Although some might argue that I should, I don't regret any of my past relationships. Even the worst ones gave me some amount of pleasure (and gave me an excuse to avoid the dating pool for a bit - always a plus!) From some, I learned about life; from others, I learned about myself; from all, I learned about tolerance.
There are paths I might have chosen that would have been positive ones and sometimes I went another way because of fear or apathy or because I didn't know better. But if I turned away because of fear, or any other reason, that's where I was at that point. It's perhaps unrealistic to think I could have chosen differently, and impossible to know for sure that I should have.
The larger point, of course, is that focusing on regrets is always useless - unless it is a means to learn a better way to do something in the future - and then it becomes a focus on learning and improving, rather than regretting. After I (finally) ended a drama-filled relationship of five years a couple of decades ago, my father said to me how sad it was that I had "wasted the best years of [my] life" on that relationship. I gather I was meant to regret investing so much time on a man who actually was rather a waste of air, but all I could think was, "Really?? Those were the best years of my life?? So what about the decades that lie ahead? It is time to go bungee-jumping without the cord?"

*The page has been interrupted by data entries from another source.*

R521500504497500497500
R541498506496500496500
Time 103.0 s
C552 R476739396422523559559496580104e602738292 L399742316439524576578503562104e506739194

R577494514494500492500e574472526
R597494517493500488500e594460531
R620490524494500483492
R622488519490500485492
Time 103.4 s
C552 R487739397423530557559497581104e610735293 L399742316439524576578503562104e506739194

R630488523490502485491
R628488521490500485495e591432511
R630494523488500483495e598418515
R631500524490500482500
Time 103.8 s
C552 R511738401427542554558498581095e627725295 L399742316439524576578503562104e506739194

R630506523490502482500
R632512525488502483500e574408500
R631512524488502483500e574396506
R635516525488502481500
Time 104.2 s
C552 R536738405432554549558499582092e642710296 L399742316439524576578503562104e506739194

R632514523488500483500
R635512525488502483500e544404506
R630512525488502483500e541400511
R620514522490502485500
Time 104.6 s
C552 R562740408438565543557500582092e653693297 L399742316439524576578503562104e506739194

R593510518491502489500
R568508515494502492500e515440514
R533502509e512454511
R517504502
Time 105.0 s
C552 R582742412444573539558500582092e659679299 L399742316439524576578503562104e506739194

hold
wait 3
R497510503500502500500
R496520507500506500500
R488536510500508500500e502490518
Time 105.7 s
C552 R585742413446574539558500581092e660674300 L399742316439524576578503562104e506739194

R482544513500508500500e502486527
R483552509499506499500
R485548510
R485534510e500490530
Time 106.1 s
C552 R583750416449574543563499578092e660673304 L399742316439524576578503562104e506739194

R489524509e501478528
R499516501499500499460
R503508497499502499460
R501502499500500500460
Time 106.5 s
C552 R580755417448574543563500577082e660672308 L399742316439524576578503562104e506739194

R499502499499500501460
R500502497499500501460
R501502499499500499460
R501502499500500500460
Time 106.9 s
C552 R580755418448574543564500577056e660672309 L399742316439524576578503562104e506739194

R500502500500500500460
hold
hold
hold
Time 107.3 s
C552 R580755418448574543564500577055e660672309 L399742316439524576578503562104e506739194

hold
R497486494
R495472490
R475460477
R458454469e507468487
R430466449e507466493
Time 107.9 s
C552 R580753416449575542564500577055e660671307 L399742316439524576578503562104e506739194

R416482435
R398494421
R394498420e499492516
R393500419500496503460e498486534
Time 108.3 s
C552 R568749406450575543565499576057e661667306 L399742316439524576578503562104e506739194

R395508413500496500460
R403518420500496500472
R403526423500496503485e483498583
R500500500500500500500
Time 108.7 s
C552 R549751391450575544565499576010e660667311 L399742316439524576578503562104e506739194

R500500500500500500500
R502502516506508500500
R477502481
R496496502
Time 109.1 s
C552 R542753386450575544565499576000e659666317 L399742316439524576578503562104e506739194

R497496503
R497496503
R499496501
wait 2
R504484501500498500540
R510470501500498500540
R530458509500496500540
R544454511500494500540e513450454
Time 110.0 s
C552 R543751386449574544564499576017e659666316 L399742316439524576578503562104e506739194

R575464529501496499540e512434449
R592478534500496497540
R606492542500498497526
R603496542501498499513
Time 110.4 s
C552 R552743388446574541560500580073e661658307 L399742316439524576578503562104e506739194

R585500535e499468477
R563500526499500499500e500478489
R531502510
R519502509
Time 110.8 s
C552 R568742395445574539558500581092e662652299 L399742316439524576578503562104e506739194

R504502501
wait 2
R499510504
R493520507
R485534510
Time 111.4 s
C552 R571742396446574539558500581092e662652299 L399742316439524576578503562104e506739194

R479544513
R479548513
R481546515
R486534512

Have I ever dated another man with that particular set of flaws? No. Have I had other drama-filled relationships? Yep, and one of those remains the best relationship I ever had. (Granted, my criteria for "best relationship" may not be the same as that used by 99% of the population.)
Nonetheless, I think the important thing to do is to try to live so as to avoid regrets. Possible? LOL! Of course not, but that doesn't mean we shouldn't try. I also think we tend to regret the things we didn't do far more than we regret the things we do. So here are some things I'll never regret missing - because I haven't missed them:
sky diving
riding a mechanical bull
singing karaoke in a crowded bar
moving across the country with two suitcases, no job, no apartment and no friends
taking trapeze lessons
dancing on a bar
changing careers ... several times
I'd love to see others' lists of the things they've made sure they'll never regret missing. I might even steal from them to add to my own.